Operating system level service
ExecStart parameter in the /etc/systemd/system/bluespice.service
Example:
ExecStart=<WORKDIR>/bluespice-deploy -f docker-compose.proxy-letsencrypt.yml up -f -d --remove-orphans
Custom wiki application configuration
After the initial installation, the ${DATADIR}/wiki/bluespice/ contains two files that can be used to set custom application configuration as it may be found on mediawiki.org:
pre-init-settings.php- Can be used to set config that can be picked up by the init processpost-init-settings.php- Can be used to manipulate configs that have been set by the init process
Custom database and search
If you have a MySQL/MariaDB and an OpenSearch server running in your local network, you can remove docker-compose.persistent-data-services.yml entirely from your bluespice-deploy file. Make sure to set the proper variables in the .env file.
Kerberos proxy
For implicit authenticationusing Kerberos, an additional proxy must be used: bluespice/kerberos-proxy . The file docker-compose.kerberos-proxy.yml contains a common configuration. It can be used instead of the regular docker-compose.proxy.yml file inside bluespice-deploy .

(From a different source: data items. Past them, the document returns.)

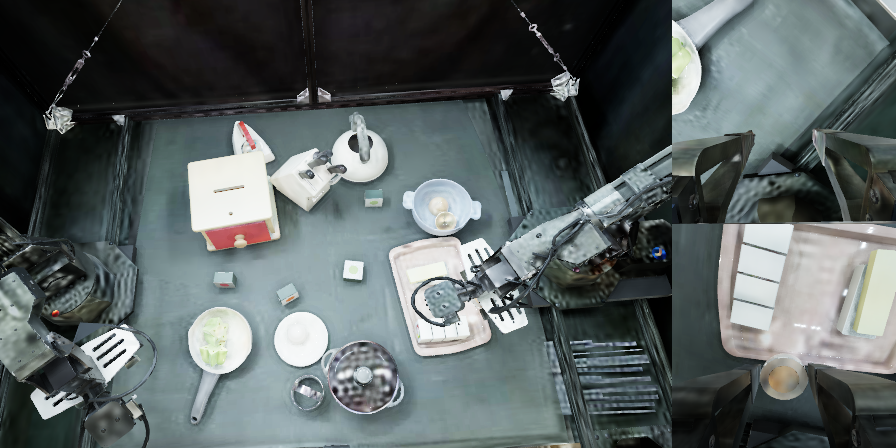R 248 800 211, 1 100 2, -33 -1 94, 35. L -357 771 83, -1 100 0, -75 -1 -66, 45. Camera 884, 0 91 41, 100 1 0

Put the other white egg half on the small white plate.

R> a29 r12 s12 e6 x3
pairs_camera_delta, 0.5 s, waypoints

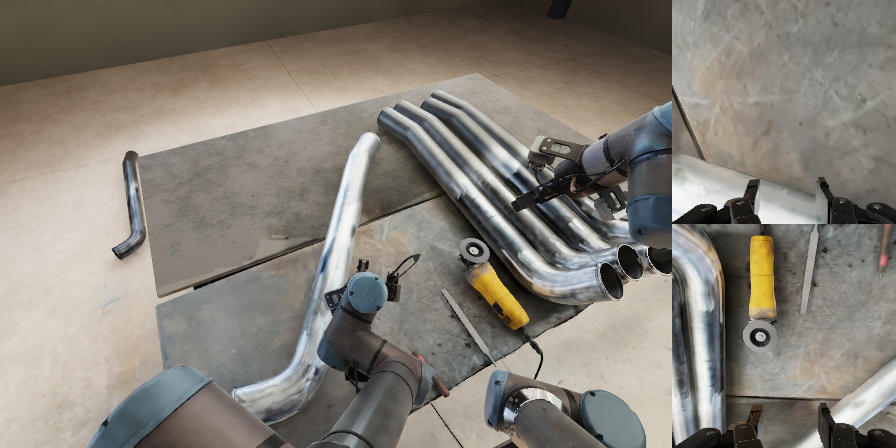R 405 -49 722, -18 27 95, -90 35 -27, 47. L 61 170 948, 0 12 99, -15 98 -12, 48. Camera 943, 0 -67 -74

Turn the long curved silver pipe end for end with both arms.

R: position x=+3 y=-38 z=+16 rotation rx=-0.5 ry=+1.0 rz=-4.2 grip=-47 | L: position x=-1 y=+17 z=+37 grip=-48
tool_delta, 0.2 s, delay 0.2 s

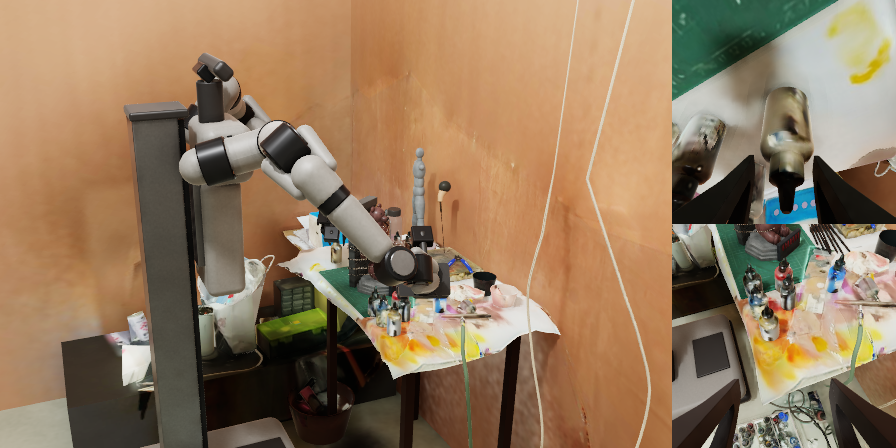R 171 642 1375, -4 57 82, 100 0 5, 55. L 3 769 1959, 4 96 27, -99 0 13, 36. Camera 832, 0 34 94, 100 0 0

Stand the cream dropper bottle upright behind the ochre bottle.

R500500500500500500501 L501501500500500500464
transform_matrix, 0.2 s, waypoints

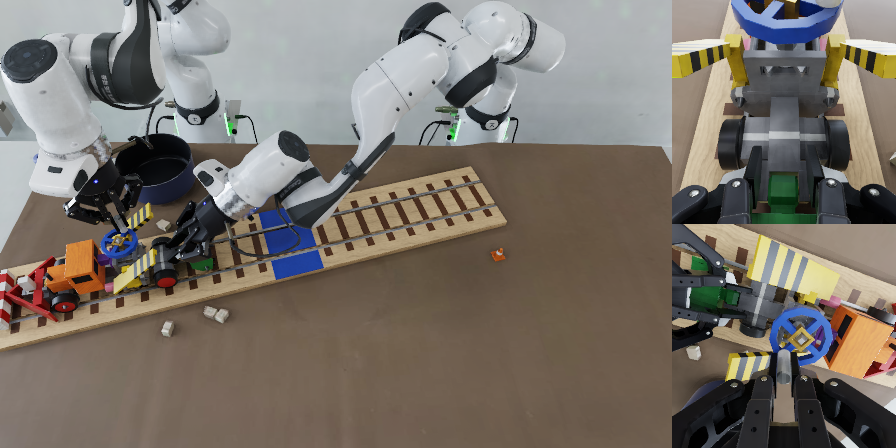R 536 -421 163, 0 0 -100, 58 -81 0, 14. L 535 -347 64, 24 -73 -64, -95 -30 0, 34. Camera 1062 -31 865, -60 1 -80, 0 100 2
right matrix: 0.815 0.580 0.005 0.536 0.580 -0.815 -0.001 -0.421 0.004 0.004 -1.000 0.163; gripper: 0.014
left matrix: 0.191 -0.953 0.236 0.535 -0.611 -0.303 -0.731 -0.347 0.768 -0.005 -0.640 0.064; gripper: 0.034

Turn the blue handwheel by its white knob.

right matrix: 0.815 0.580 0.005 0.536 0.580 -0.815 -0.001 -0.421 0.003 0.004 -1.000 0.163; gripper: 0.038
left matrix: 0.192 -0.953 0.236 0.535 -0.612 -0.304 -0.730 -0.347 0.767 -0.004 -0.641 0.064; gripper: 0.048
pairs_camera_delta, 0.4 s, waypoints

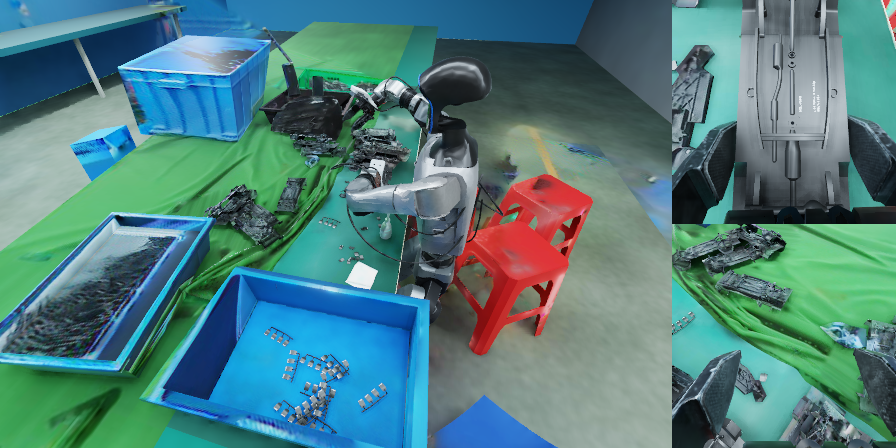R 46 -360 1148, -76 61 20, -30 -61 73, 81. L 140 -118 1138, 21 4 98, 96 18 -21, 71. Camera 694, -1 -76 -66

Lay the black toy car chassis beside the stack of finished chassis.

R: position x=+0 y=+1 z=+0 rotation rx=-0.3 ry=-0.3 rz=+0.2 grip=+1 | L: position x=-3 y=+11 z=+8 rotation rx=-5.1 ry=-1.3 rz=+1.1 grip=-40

Make sure to have the files
${DATADIR}/kerberos/krb5.conf${DATADIR}/kerberos/kerberos.keytab
set up properly.
The file ${DATADIR}/wiki/bluespice/pre-init-settings.php can then be used to set up "Extension:Auth_remoteuser".
SAML authentication
During the initial installation a certificate for message signing will automatically be created. It can be found in ${DATADIR}/wiki/simplesamlphp/certs/.
In order to configure a remote IDP, one must copy the IdP metadata XML to a file called ${DATADIR}/wiki/simplesamlphp/simplesamlphp/saml_idp_metadata.xml. The SP metadata can then be obtained via https://{{$WIKI_HOST}}/_sp/module.php/saml/sp/metadata.php/default-sp. It must be configured in the remote IdP.
https://{{$WIKI_HOST}}/_sp/module.php/admin and log in with admin and the INTERNAL_SIMPLESAMLPHP_ADMIN_PASS found in ${DATADIR}/wiki/.wikienv
Next, the extensions "PluggableAuth" and "SimpleSAMLphp" must be enabled on the wiki. To do so, add
wfLoadExtensions( [
'PluggableAuth',
'SimpleSAMLphp'
] );
to the ${DATADIR}/wiki/bluespice/post-init-settings.php. Run
./bluespice-deploy exec wiki-task /app/bluespice/w/maintenance/update.php --quick
to complete the installation.
After that, the authentication plugin configuration can be applied in Special:BlueSpiceConfigManager under "Authentication".